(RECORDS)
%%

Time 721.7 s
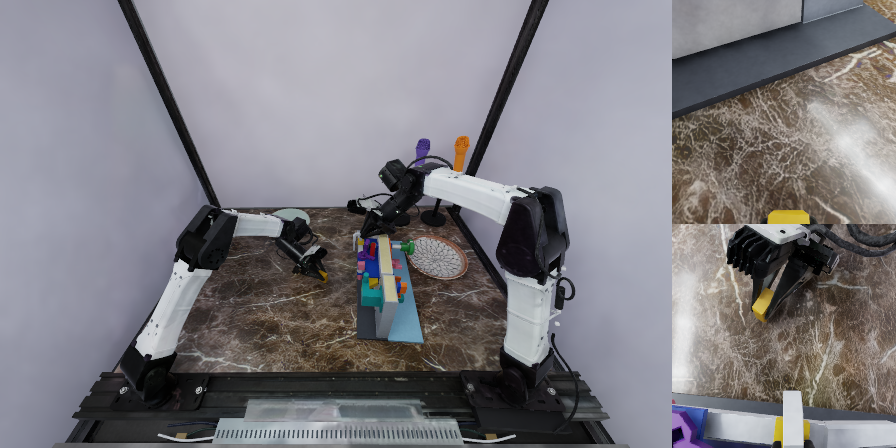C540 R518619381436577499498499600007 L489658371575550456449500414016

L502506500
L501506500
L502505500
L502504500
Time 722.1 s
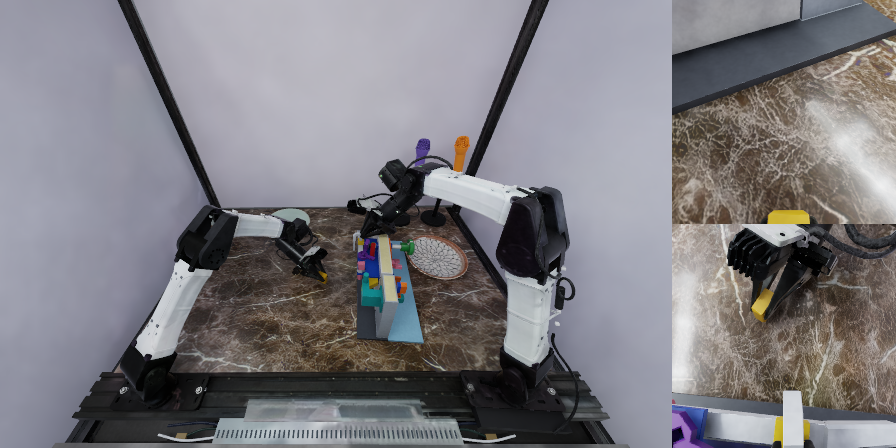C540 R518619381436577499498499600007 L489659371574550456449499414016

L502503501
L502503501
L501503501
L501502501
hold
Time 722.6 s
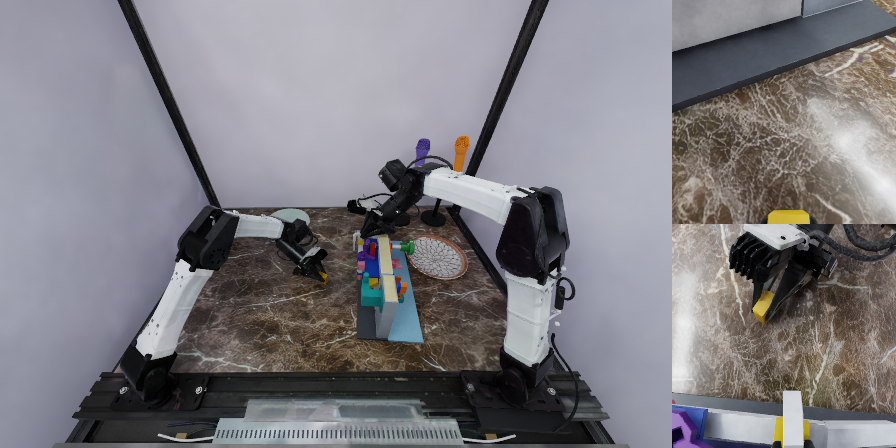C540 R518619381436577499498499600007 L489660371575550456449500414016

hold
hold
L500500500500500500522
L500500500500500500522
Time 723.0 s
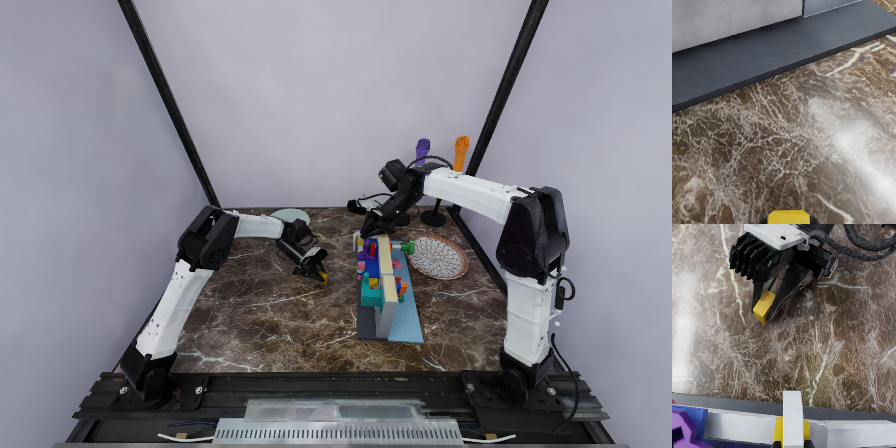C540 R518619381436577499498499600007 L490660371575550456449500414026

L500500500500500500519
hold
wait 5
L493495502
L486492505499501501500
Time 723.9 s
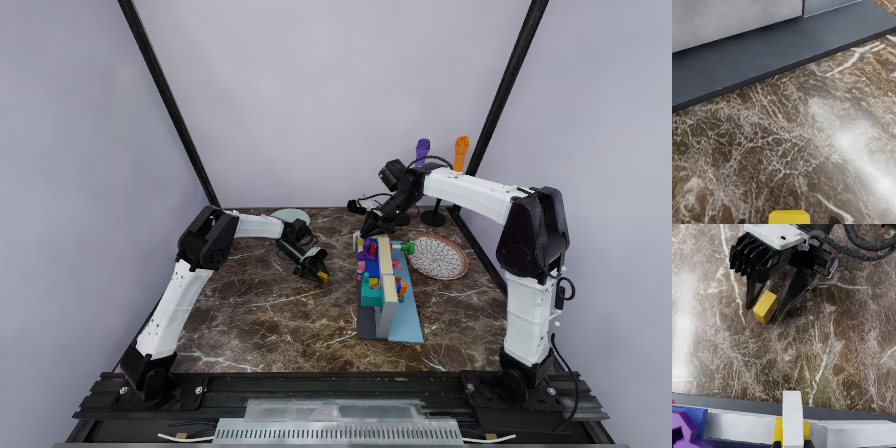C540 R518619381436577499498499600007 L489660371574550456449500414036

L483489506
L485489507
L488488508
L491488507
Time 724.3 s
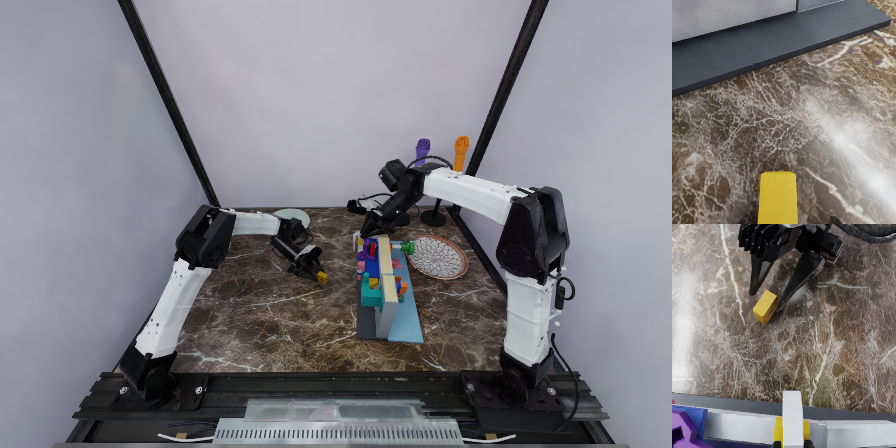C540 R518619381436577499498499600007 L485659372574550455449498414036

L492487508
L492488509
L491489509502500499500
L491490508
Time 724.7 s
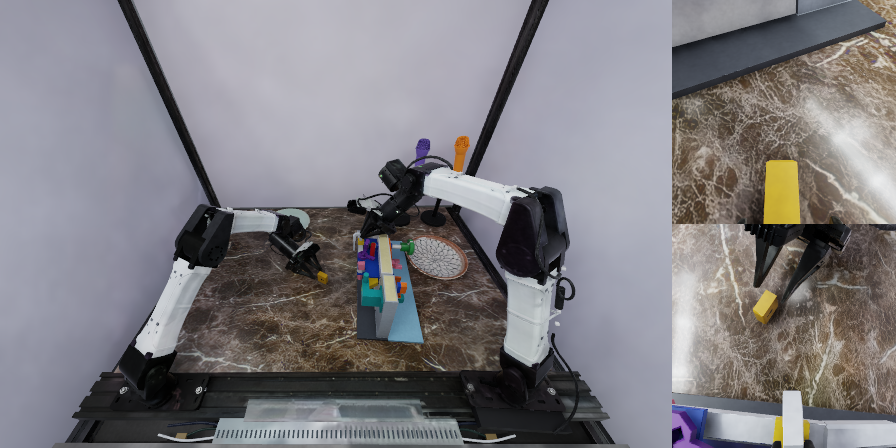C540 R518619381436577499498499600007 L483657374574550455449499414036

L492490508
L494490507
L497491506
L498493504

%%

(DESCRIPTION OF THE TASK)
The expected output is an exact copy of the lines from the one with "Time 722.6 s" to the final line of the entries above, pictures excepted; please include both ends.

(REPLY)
Time 722.6 s
C540 R518619381436577499498499600007 L489660371575550456449500414016

hold
hold
L500500500500500500522
L500500500500500500522
Time 723.0 s
C540 R518619381436577499498499600007 L490660371575550456449500414026

L500500500500500500519
hold
wait 5
L493495502
L486492505499501501500
Time 723.9 s
C540 R518619381436577499498499600007 L489660371574550456449500414036

L483489506
L485489507
L488488508
L491488507
Time 724.3 s
C540 R518619381436577499498499600007 L485659372574550455449498414036

L492487508
L492488509
L491489509502500499500
L491490508
Time 724.7 s
C540 R518619381436577499498499600007 L483657374574550455449499414036

L492490508
L494490507
L497491506
L498493504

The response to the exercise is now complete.